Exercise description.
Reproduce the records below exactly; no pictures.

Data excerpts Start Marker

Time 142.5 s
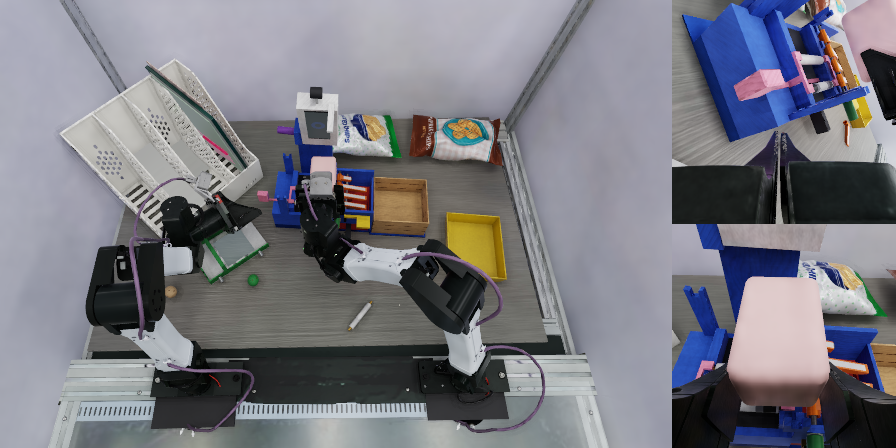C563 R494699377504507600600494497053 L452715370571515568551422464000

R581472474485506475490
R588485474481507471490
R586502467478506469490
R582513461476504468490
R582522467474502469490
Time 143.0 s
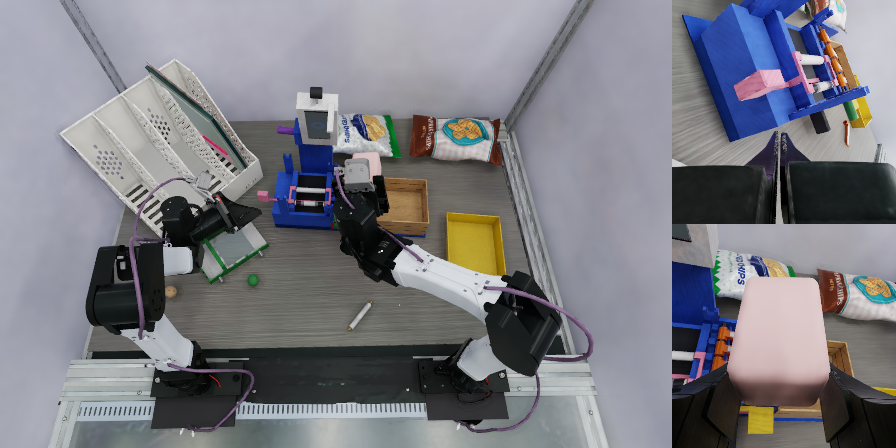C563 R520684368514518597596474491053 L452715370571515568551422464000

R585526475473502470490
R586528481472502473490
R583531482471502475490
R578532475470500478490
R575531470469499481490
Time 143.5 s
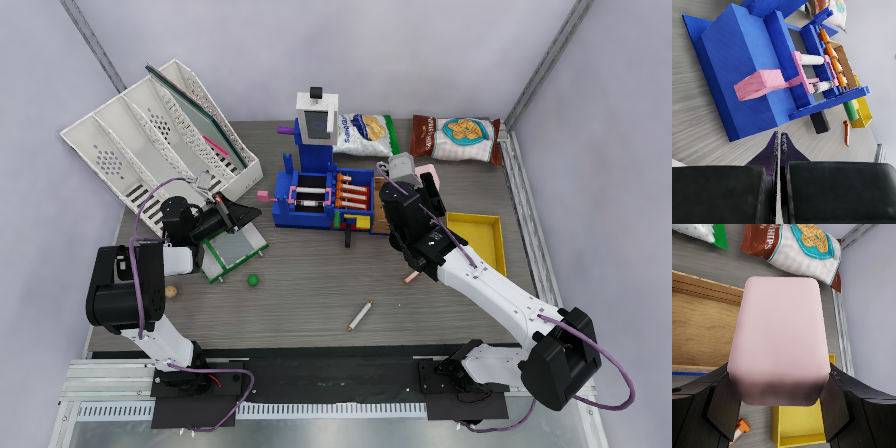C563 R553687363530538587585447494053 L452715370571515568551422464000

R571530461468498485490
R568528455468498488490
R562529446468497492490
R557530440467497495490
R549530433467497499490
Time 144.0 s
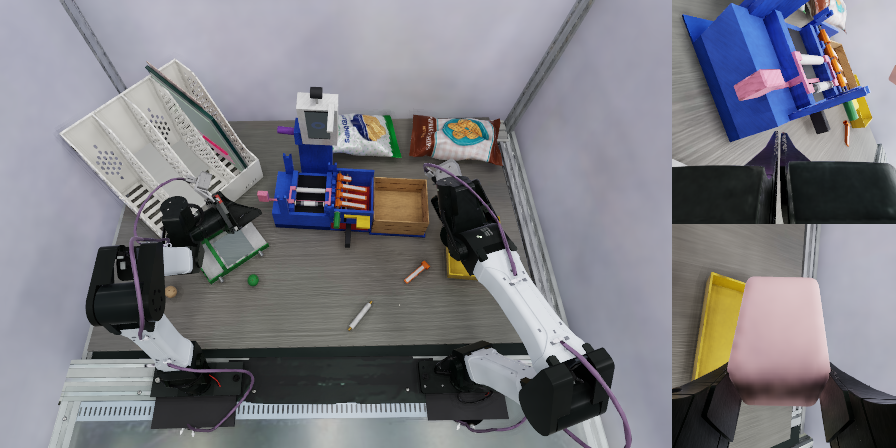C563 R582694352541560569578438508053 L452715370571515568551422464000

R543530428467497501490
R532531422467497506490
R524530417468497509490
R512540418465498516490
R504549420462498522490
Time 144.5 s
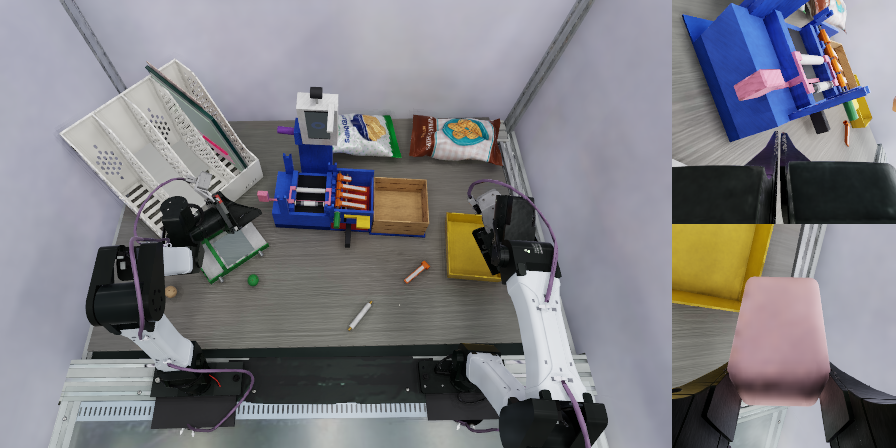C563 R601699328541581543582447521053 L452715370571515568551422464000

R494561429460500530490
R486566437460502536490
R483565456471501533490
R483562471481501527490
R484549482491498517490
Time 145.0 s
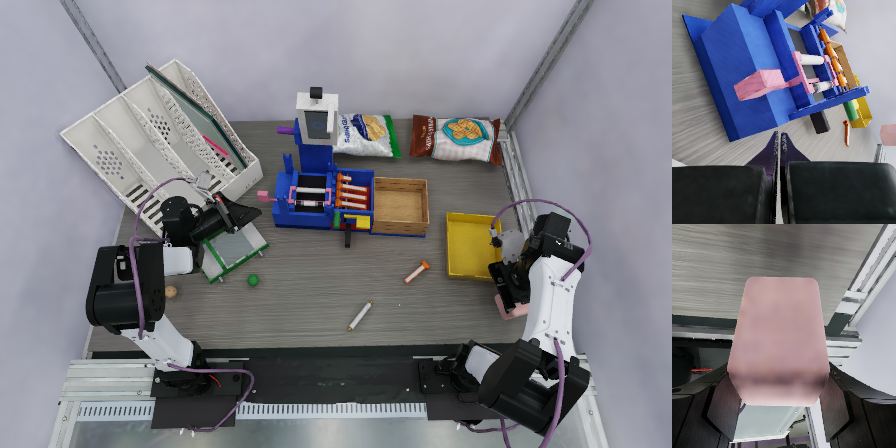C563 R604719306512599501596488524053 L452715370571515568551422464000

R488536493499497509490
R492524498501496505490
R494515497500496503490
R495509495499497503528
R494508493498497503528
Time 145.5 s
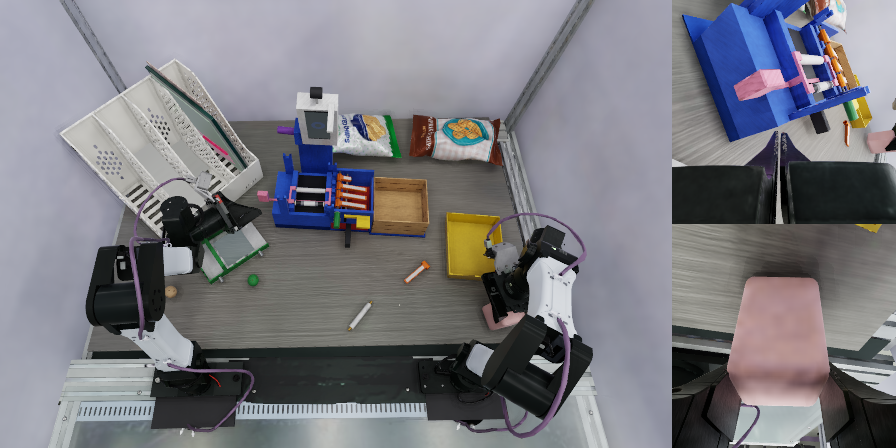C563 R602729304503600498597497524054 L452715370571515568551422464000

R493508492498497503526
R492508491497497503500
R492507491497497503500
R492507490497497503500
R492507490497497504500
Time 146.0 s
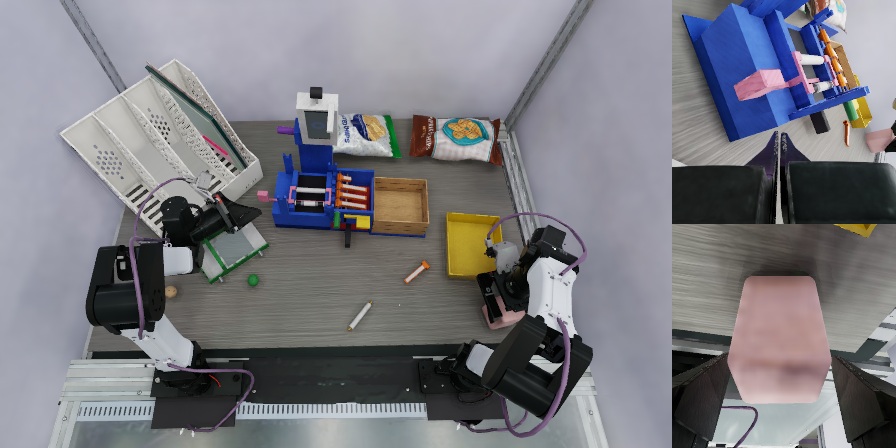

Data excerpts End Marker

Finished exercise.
Time 142.5 s
C563 R494699377504507600600494497053 L452715370571515568551422464000

R581472474485506475490
R588485474481507471490
R586502467478506469490
R582513461476504468490
R582522467474502469490
Time 143.0 s
C563 R520684368514518597596474491053 L452715370571515568551422464000

R585526475473502470490
R586528481472502473490
R583531482471502475490
R578532475470500478490
R575531470469499481490
Time 143.5 s
C563 R553687363530538587585447494053 L452715370571515568551422464000

R571530461468498485490
R568528455468498488490
R562529446468497492490
R557530440467497495490
R549530433467497499490
Time 144.0 s
C563 R582694352541560569578438508053 L452715370571515568551422464000

R543530428467497501490
R532531422467497506490
R524530417468497509490
R512540418465498516490
R504549420462498522490
Time 144.5 s
C563 R601699328541581543582447521053 L452715370571515568551422464000

R494561429460500530490
R486566437460502536490
R483565456471501533490
R483562471481501527490
R484549482491498517490
Time 145.0 s
C563 R604719306512599501596488524053 L452715370571515568551422464000

R488536493499497509490
R492524498501496505490
R494515497500496503490
R495509495499497503528
R494508493498497503528
Time 145.5 s
C563 R602729304503600498597497524054 L452715370571515568551422464000

R493508492498497503526
R492508491497497503500
R492507491497497503500
R492507490497497503500
R492507490497497504500
Time 146.0 s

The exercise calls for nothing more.